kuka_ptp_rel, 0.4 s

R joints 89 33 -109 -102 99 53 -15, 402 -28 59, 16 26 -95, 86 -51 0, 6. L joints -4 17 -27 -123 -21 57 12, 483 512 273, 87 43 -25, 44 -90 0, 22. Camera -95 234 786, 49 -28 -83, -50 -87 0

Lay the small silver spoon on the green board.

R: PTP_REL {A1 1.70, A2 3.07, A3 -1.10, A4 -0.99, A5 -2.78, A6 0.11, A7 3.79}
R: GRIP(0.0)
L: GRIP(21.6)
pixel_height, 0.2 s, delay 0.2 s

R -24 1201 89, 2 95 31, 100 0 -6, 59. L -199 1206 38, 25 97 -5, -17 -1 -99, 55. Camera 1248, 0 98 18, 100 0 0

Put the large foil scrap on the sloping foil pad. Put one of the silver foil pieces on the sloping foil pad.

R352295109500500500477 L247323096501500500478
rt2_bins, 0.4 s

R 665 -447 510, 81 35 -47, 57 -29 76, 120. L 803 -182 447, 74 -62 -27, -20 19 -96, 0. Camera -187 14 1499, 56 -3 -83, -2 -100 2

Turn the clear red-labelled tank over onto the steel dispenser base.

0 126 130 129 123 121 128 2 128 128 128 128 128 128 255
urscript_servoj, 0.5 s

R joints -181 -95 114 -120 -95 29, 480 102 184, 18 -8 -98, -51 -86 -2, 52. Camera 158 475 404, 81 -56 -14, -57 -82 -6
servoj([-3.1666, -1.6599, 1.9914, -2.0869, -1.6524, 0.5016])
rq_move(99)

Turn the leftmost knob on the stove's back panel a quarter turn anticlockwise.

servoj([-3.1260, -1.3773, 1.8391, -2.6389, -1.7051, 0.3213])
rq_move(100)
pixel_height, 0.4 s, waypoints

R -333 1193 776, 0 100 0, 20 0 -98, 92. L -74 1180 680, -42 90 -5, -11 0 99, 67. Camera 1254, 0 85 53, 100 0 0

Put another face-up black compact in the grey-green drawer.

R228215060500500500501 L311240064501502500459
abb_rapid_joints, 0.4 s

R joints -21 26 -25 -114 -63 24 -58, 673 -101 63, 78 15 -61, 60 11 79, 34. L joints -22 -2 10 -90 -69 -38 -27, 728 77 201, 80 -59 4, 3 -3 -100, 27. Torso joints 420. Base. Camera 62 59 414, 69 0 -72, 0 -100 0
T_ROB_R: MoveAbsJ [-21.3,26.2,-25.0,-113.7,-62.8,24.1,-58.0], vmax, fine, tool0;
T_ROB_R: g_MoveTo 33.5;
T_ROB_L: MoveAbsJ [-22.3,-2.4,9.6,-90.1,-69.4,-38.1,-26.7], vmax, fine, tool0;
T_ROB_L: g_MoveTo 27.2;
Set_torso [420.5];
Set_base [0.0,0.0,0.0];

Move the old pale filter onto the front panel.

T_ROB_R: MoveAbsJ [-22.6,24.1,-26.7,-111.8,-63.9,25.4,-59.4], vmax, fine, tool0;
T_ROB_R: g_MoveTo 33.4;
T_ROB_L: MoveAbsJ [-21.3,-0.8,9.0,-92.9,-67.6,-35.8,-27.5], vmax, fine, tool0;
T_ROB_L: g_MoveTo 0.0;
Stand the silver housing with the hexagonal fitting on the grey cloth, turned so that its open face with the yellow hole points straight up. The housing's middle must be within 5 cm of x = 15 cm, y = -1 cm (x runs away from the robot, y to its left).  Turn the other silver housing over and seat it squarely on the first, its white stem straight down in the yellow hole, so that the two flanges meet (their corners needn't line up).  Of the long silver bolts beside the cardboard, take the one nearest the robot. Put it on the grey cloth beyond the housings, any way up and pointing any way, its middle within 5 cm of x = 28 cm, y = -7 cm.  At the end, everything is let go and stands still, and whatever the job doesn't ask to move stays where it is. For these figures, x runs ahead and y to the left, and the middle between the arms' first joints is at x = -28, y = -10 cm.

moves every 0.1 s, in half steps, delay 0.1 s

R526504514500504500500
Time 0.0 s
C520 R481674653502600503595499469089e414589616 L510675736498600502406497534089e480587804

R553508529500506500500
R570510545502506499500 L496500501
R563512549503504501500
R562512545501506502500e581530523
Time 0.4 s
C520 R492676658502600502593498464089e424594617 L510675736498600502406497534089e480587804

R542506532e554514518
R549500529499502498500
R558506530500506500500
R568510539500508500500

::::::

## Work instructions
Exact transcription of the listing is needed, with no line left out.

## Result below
kuka_ptp_rel, 0.4 s

R joints 89 33 -109 -102 99 53 -15, 402 -28 59, 16 26 -95, 86 -51 0, 6. L joints -4 17 -27 -123 -21 57 12, 483 512 273, 87 43 -25, 44 -90 0, 22. Camera -95 234 786, 49 -28 -83, -50 -87 0

Lay the small silver spoon on the green board.

R: PTP_REL {A1 1.70, A2 3.07, A3 -1.10, A4 -0.99, A5 -2.78, A6 0.11, A7 3.79}
R: GRIP(0.0)
L: GRIP(21.6)
pixel_height, 0.2 s, delay 0.2 s

R -24 1201 89, 2 95 31, 100 0 -6, 59. L -199 1206 38, 25 97 -5, -17 -1 -99, 55. Camera 1248, 0 98 18, 100 0 0

Put the large foil scrap on the sloping foil pad. Put one of the silver foil pieces on the sloping foil pad.

R352295109500500500477 L247323096501500500478
rt2_bins, 0.4 s

R 665 -447 510, 81 35 -47, 57 -29 76, 120. L 803 -182 447, 74 -62 -27, -20 19 -96, 0. Camera -187 14 1499, 56 -3 -83, -2 -100 2

Turn the clear red-labelled tank over onto the steel dispenser base.

0 126 130 129 123 121 128 2 128 128 128 128 128 128 255
urscript_servoj, 0.5 s

R joints -181 -95 114 -120 -95 29, 480 102 184, 18 -8 -98, -51 -86 -2, 52. Camera 158 475 404, 81 -56 -14, -57 -82 -6
servoj([-3.1666, -1.6599, 1.9914, -2.0869, -1.6524, 0.5016])
rq_move(99)

Turn the leftmost knob on the stove's back panel a quarter turn anticlockwise.

servoj([-3.1260, -1.3773, 1.8391, -2.6389, -1.7051, 0.3213])
rq_move(100)
pixel_height, 0.4 s, waypoints

R -333 1193 776, 0 100 0, 20 0 -98, 92. L -74 1180 680, -42 90 -5, -11 0 99, 67. Camera 1254, 0 85 53, 100 0 0

Put another face-up black compact in the grey-green drawer.

R228215060500500500501 L311240064501502500459
abb_rapid_joints, 0.4 s

R joints -21 26 -25 -114 -63 24 -58, 673 -101 63, 78 15 -61, 60 11 79, 34. L joints -22 -2 10 -90 -69 -38 -27, 728 77 201, 80 -59 4, 3 -3 -100, 27. Torso joints 420. Base. Camera 62 59 414, 69 0 -72, 0 -100 0
T_ROB_R: MoveAbsJ [-21.3,26.2,-25.0,-113.7,-62.8,24.1,-58.0], vmax, fine, tool0;
T_ROB_R: g_MoveTo 33.5;
T_ROB_L: MoveAbsJ [-22.3,-2.4,9.6,-90.1,-69.4,-38.1,-26.7], vmax, fine, tool0;
T_ROB_L: g_MoveTo 27.2;
Set_torso [420.5];
Set_base [0.0,0.0,0.0];

Move the old pale filter onto the front panel.

T_ROB_R: MoveAbsJ [-22.6,24.1,-26.7,-111.8,-63.9,25.4,-59.4], vmax, fine, tool0;
T_ROB_R: g_MoveTo 33.4;
T_ROB_L: MoveAbsJ [-21.3,-0.8,9.0,-92.9,-67.6,-35.8,-27.5], vmax, fine, tool0;
T_ROB_L: g_MoveTo 0.0;
Stand the silver housing with the hexagonal fitting on the grey cloth, turned so that its open face with the yellow hole points straight up. The housing's middle must be within 5 cm of x = 15 cm, y = -1 cm (x runs away from the robot, y to its left).  Turn the other silver housing over and seat it squarely on the first, its white stem straight down in the yellow hole, so that the two flanges meet (their corners needn't line up).  Of the long silver bolts beside the cardboard, take the one nearest the robot. Put it on the grey cloth beyond the housings, any way up and pointing any way, its middle within 5 cm of x = 28 cm, y = -7 cm.  At the end, everything is let go and stands still, and whatever the job doesn't ask to move stays where it is. For these figures, x runs ahead and y to the left, and the middle between the arms' first joints is at x = -28, y = -10 cm.

moves every 0.1 s, in half steps, delay 0.1 s

R526504514500504500500
Time 0.0 s
C520 R481674653502600503595499469089e414589616 L510675736498600502406497534089e480587804

R553508529500506500500
R570510545502506499500 L496500501
R563512549503504501500
R562512545501506502500e581530523
Time 0.4 s
C520 R492676658502600502593498464089e424594617 L510675736498600502406497534089e480587804

R542506532e554514518
R549500529499502498500
R558506530500506500500
R568510539500508500500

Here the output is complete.